Ну кто после такого доказательства мог сомневаться, что от тех воробьев летели пух и перья.
А когда отважный путешественник вспомнил про свою встречу со скворцами, все просто поразились его мужеству и отваге.
— Они у меня спрашивают, — чирикал воробей, — «Это ты занял наш скворечник?» А я им отвечаю: «Я. Ну и что?» Тогда они как заорут: «Немедленно выселяйся!» Осмотрелся я, а их слетелось видимо-невидимо…
— Ну а ты, ты? — затряс от нетерпения лохматыми ушами Черныш.
Ох и хотелось ему быть в тот момент рядом с воробьем и погонять скворцов.

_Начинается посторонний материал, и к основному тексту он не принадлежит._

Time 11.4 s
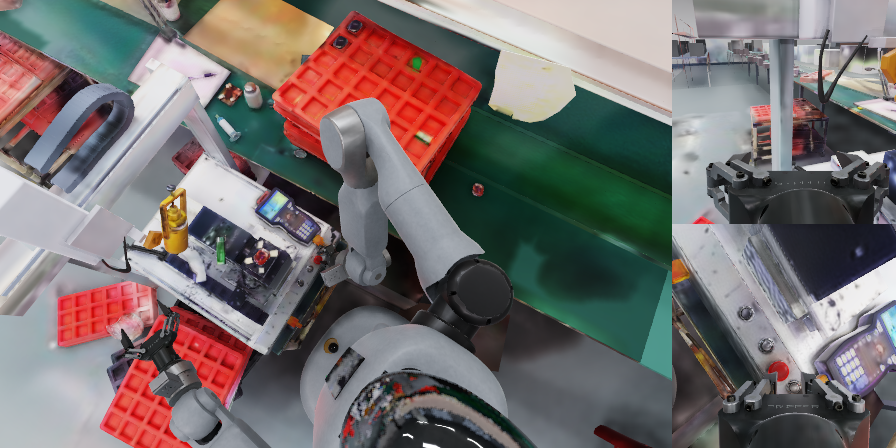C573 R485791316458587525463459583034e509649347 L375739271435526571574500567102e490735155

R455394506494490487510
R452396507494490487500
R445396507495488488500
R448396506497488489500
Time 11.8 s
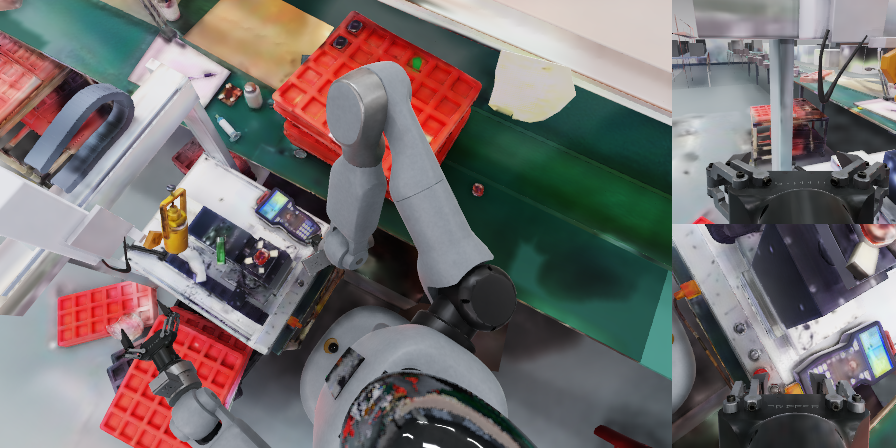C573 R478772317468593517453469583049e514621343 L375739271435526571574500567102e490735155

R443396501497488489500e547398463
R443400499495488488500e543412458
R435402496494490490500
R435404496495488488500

— А что мне оставалось делать, — продолжал воробей. — Я чирикнул, перья взъерошил. Ох и свирепым я становлюсь, когда перья взъерошу. Да, взъерошил и бросился на ихнего самого главного скворца. Он, хоть и самый главный, а перепугался, кричит: «Ты чего, чего?!» А потом взлетел, крикнул: «Спасайтесь, он сумасшедший!» — и бежать. А за ним вся стая. Аж ветер поднялся!
— Дул ветер, дул, — подтвердил петух Петя.
И про детский лагерь, и про встречу с Галей рассказал воробей, ну и, конечно, про письмо.
— Молодец! — похвалил Черныш.
— Ко-ко-конечно, конечно, конечно! — поддержали куры. Но хорошее настроение всем тут же испортила коза Mapта. Она заявила, что, по ее мнению, письмо не дойдет. Что там в лагере его ребятишки затопчут.
— Не затопчут, Галя не даст, — сказал Черныш.
Все стали спорить между собой — затопчут или не затопчут, и чуть было не прослушали, как бабушка кричит деду:
— Дед, а дед! Ты не видел мои очки?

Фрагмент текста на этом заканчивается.